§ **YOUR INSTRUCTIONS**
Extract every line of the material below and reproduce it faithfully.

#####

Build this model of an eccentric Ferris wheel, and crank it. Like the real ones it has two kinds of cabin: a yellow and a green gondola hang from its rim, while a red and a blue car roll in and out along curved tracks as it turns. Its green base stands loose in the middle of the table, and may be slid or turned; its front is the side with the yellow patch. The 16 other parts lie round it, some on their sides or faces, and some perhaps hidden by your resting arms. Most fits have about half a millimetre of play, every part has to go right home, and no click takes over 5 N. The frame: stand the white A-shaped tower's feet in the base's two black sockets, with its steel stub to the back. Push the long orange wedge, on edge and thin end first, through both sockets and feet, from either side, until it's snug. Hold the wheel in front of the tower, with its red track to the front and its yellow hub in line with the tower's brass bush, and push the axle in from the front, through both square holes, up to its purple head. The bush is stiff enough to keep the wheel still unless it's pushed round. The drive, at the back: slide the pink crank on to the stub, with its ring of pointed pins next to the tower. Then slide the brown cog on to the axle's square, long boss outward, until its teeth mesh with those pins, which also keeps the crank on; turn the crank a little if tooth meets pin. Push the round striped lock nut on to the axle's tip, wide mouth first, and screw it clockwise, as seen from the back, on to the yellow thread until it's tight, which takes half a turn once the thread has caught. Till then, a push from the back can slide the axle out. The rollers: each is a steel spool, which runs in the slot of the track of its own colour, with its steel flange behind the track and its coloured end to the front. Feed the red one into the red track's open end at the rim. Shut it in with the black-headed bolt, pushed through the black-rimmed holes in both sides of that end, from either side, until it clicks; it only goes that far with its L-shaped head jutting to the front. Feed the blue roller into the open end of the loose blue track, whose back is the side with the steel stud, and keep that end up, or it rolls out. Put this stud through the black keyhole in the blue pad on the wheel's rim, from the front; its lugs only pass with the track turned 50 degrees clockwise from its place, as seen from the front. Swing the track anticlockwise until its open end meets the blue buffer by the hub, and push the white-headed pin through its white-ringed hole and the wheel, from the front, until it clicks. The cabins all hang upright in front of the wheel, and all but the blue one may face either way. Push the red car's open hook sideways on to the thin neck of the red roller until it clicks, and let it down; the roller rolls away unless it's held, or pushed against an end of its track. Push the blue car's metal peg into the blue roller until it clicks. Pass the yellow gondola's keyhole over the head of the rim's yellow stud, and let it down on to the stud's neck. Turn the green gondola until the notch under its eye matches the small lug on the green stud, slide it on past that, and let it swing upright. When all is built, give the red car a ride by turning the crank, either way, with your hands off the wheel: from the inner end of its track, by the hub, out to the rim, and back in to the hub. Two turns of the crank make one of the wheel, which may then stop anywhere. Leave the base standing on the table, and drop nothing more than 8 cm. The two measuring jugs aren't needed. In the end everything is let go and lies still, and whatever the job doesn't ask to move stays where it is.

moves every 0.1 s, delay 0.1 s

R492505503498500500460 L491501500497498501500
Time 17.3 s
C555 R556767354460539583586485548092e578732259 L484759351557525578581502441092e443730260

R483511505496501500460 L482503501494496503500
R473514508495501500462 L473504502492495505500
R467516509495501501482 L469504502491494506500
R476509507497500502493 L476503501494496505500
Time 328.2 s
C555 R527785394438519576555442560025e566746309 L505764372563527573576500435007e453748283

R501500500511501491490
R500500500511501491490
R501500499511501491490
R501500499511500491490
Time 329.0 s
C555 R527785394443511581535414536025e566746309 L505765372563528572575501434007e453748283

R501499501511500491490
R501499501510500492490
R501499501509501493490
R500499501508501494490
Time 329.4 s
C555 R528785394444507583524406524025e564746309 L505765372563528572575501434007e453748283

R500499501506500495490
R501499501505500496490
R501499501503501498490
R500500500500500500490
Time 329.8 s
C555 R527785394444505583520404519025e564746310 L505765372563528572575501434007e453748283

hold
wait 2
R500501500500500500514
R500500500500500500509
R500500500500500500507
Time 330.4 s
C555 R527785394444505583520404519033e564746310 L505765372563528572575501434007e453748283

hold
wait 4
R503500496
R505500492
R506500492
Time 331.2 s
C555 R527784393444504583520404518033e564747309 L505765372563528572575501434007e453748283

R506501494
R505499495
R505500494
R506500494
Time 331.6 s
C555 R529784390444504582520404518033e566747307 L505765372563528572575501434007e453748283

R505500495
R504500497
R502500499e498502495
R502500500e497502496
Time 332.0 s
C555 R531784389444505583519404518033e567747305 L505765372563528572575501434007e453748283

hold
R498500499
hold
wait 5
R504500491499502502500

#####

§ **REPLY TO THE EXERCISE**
Build this model of an eccentric Ferris wheel, and crank it. Like the real ones it has two kinds of cabin: a yellow and a green gondola hang from its rim, while a red and a blue car roll in and out along curved tracks as it turns. Its green base stands loose in the middle of the table, and may be slid or turned; its front is the side with the yellow patch. The 16 other parts lie round it, some on their sides or faces, and some perhaps hidden by your resting arms. Most fits have about half a millimetre of play, every part has to go right home, and no click takes over 5 N. The frame: stand the white A-shaped tower's feet in the base's two black sockets, with its steel stub to the back. Push the long orange wedge, on edge and thin end first, through both sockets and feet, from either side, until it's snug. Hold the wheel in front of the tower, with its red track to the front and its yellow hub in line with the tower's brass bush, and push the axle in from the front, through both square holes, up to its purple head. The bush is stiff enough to keep the wheel still unless it's pushed round. The drive, at the back: slide the pink crank on to the stub, with its ring of pointed pins next to the tower. Then slide the brown cog on to the axle's square, long boss outward, until its teeth mesh with those pins, which also keeps the crank on; turn the crank a little if tooth meets pin. Push the round striped lock nut on to the axle's tip, wide mouth first, and screw it clockwise, as seen from the back, on to the yellow thread until it's tight, which takes half a turn once the thread has caught. Till then, a push from the back can slide the axle out. The rollers: each is a steel spool, which runs in the slot of the track of its own colour, with its steel flange behind the track and its coloured end to the front. Feed the red one into the red track's open end at the rim. Shut it in with the black-headed bolt, pushed through the black-rimmed holes in both sides of that end, from either side, until it clicks; it only goes that far with its L-shaped head jutting to the front. Feed the blue roller into the open end of the loose blue track, whose back is the side with the steel stud, and keep that end up, or it rolls out. Put this stud through the black keyhole in the blue pad on the wheel's rim, from the front; its lugs only pass with the track turned 50 degrees clockwise from its place, as seen from the front. Swing the track anticlockwise until its open end meets the blue buffer by the hub, and push the white-headed pin through its white-ringed hole and the wheel, from the front, until it clicks. The cabins all hang upright in front of the wheel, and all but the blue one may face either way. Push the red car's open hook sideways on to the thin neck of the red roller until it clicks, and let it down; the roller rolls away unless it's held, or pushed against an end of its track. Push the blue car's metal peg into the blue roller until it clicks. Pass the yellow gondola's keyhole over the head of the rim's yellow stud, and let it down on to the stud's neck. Turn the green gondola until the notch under its eye matches the small lug on the green stud, slide it on past that, and let it swing upright. When all is built, give the red car a ride by turning the crank, either way, with your hands off the wheel: from the inner end of its track, by the hub, out to the rim, and back in to the hub. Two turns of the crank make one of the wheel, which may then stop anywhere. Leave the base standing on the table, and drop nothing more than 8 cm. The two measuring jugs aren't needed. In the end everything is let go and lies still, and whatever the job doesn't ask to move stays where it is.

moves every 0.1 s, delay 0.1 s

R492505503498500500460 L491501500497498501500
Time 17.3 s
C555 R556767354460539583586485548092e578732259 L484759351557525578581502441092e443730260

R483511505496501500460 L482503501494496503500
R473514508495501500462 L473504502492495505500
R467516509495501501482 L469504502491494506500
R476509507497500502493 L476503501494496505500
Time 328.2 s
C555 R527785394438519576555442560025e566746309 L505764372563527573576500435007e453748283

R501500500511501491490
R500500500511501491490
R501500499511501491490
R501500499511500491490
Time 329.0 s
C555 R527785394443511581535414536025e566746309 L505765372563528572575501434007e453748283

R501499501511500491490
R501499501510500492490
R501499501509501493490
R500499501508501494490
Time 329.4 s
C555 R528785394444507583524406524025e564746309 L505765372563528572575501434007e453748283

R500499501506500495490
R501499501505500496490
R501499501503501498490
R500500500500500500490
Time 329.8 s
C555 R527785394444505583520404519025e564746310 L505765372563528572575501434007e453748283

hold
wait 2
R500501500500500500514
R500500500500500500509
R500500500500500500507
Time 330.4 s
C555 R527785394444505583520404519033e564746310 L505765372563528572575501434007e453748283

hold
wait 4
R503500496
R505500492
R506500492
Time 331.2 s
C555 R527784393444504583520404518033e564747309 L505765372563528572575501434007e453748283

R506501494
R505499495
R505500494
R506500494
Time 331.6 s
C555 R529784390444504582520404518033e566747307 L505765372563528572575501434007e453748283

R505500495
R504500497
R502500499e498502495
R502500500e497502496
Time 332.0 s
C555 R531784389444505583519404518033e567747305 L505765372563528572575501434007e453748283

hold
R498500499
hold
wait 5
R504500491499502502500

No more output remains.